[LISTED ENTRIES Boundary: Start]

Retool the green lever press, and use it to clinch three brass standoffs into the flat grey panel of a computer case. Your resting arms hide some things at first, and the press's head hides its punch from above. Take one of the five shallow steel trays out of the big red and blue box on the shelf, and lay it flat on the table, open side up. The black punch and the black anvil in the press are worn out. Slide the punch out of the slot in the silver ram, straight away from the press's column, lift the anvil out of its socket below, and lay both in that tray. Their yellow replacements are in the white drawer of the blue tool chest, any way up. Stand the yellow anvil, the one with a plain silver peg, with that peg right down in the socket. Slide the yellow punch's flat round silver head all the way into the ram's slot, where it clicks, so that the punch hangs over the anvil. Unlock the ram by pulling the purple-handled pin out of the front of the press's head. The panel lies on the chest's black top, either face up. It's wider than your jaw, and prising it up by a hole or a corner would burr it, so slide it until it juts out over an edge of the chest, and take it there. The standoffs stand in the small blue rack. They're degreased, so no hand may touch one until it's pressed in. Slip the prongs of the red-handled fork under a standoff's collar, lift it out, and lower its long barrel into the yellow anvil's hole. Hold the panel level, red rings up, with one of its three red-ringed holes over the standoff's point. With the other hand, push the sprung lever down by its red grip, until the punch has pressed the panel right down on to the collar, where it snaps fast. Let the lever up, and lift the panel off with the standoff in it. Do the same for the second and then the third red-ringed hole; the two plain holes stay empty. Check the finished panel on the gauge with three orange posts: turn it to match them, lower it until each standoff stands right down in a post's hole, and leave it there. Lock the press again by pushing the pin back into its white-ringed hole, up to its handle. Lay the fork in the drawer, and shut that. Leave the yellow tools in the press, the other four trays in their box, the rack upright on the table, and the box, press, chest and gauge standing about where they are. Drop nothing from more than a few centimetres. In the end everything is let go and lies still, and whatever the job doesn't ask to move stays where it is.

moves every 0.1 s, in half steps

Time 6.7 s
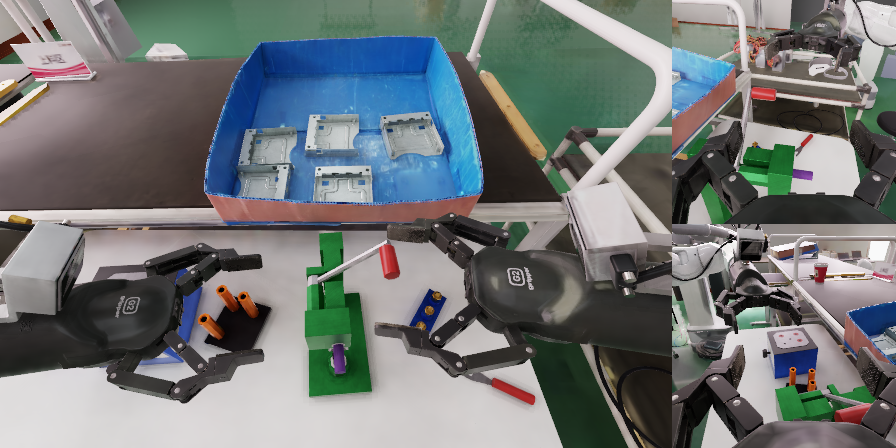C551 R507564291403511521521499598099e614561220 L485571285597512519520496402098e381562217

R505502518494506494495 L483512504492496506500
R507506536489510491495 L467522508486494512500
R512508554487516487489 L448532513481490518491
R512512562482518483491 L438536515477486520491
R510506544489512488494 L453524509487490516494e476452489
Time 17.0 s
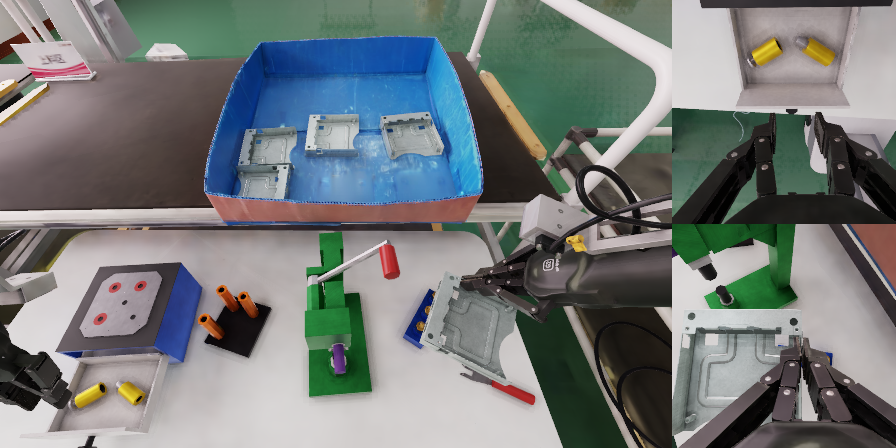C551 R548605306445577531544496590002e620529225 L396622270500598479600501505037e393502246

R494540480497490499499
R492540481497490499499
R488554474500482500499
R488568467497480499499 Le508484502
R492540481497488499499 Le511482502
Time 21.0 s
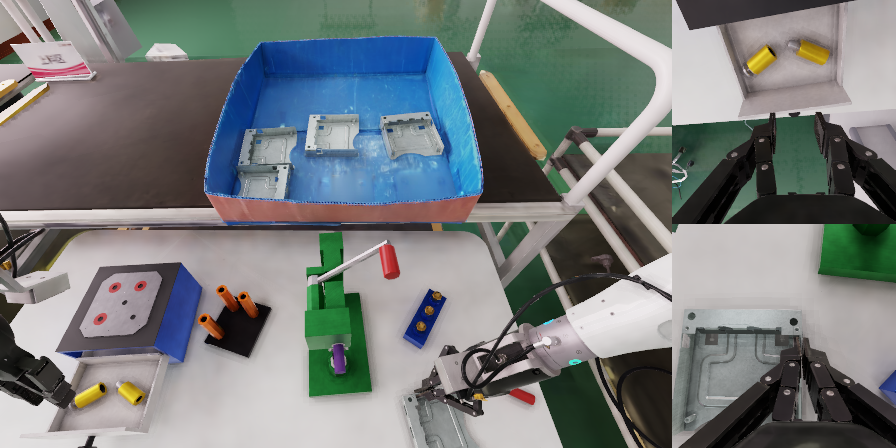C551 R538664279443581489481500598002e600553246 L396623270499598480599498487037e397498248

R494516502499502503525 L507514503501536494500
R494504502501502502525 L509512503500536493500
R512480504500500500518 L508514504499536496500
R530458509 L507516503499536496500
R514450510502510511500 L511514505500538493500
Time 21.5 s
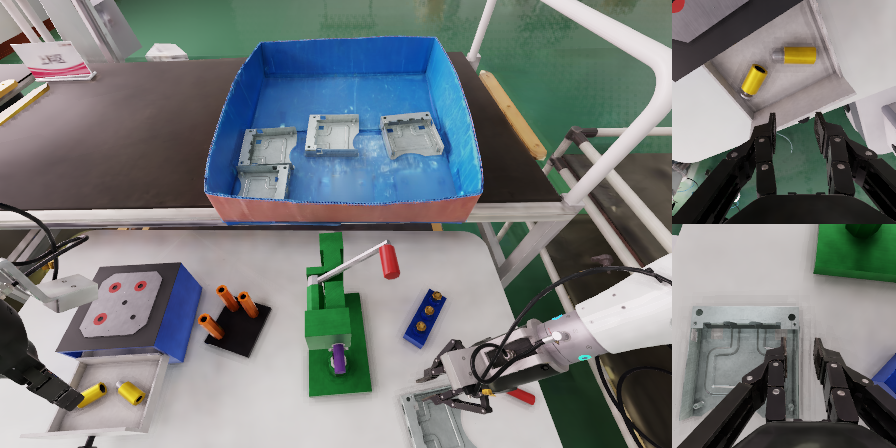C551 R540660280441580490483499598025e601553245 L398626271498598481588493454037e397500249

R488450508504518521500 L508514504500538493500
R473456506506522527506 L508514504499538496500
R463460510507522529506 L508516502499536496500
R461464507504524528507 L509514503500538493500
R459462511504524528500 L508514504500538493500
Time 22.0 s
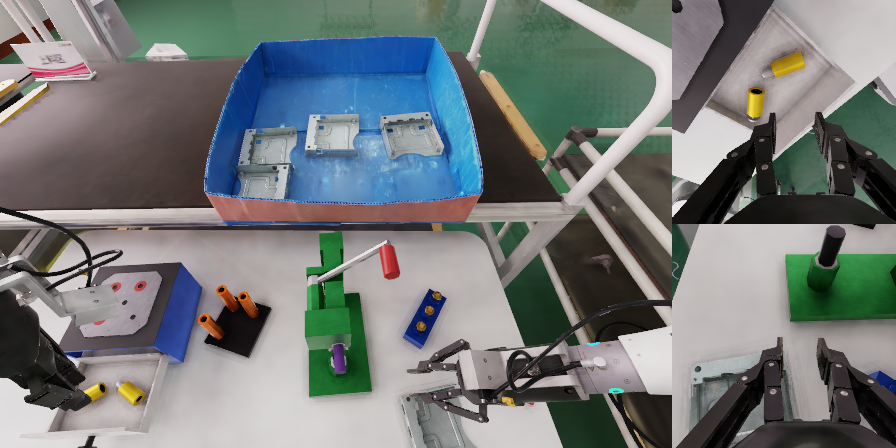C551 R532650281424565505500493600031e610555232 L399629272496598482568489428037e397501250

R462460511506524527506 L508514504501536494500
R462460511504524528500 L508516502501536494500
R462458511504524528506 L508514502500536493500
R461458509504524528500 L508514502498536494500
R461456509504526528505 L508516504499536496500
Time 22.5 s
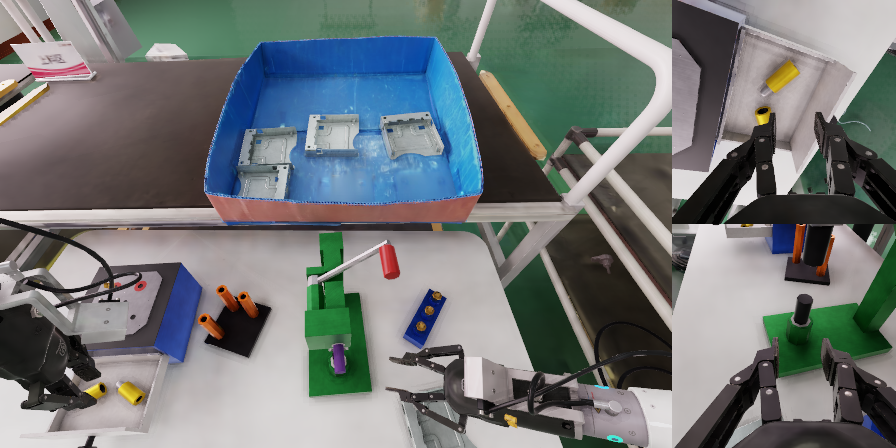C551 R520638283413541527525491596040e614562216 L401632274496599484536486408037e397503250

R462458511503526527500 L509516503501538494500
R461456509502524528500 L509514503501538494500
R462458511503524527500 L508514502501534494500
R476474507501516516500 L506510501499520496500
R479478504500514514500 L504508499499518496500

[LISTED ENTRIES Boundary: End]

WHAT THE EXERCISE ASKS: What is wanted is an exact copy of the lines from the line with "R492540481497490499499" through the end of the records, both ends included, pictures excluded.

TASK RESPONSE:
R492540481497490499499
R488554474500482500499
R488568467497480499499 Le508484502
R492540481497488499499 Le511482502
Time 21.0 s
C551 R538664279443581489481500598002e600553246 L396623270499598480599498487037e397498248

R494516502499502503525 L507514503501536494500
R494504502501502502525 L509512503500536493500
R512480504500500500518 L508514504499536496500
R530458509 L507516503499536496500
R514450510502510511500 L511514505500538493500
Time 21.5 s
C551 R540660280441580490483499598025e601553245 L398626271498598481588493454037e397500249

R488450508504518521500 L508514504500538493500
R473456506506522527506 L508514504499538496500
R463460510507522529506 L508516502499536496500
R461464507504524528507 L509514503500538493500
R459462511504524528500 L508514504500538493500
Time 22.0 s
C551 R532650281424565505500493600031e610555232 L399629272496598482568489428037e397501250

R462460511506524527506 L508514504501536494500
R462460511504524528500 L508516502501536494500
R462458511504524528506 L508514502500536493500
R461458509504524528500 L508514502498536494500
R461456509504526528505 L508516504499536496500
Time 22.5 s
C551 R520638283413541527525491596040e614562216 L401632274496599484536486408037e397503250

R462458511503526527500 L509516503501538494500
R461456509502524528500 L509514503501538494500
R462458511503524527500 L508514502501534494500
R476474507501516516500 L506510501499520496500
R479478504500514514500 L504508499499518496500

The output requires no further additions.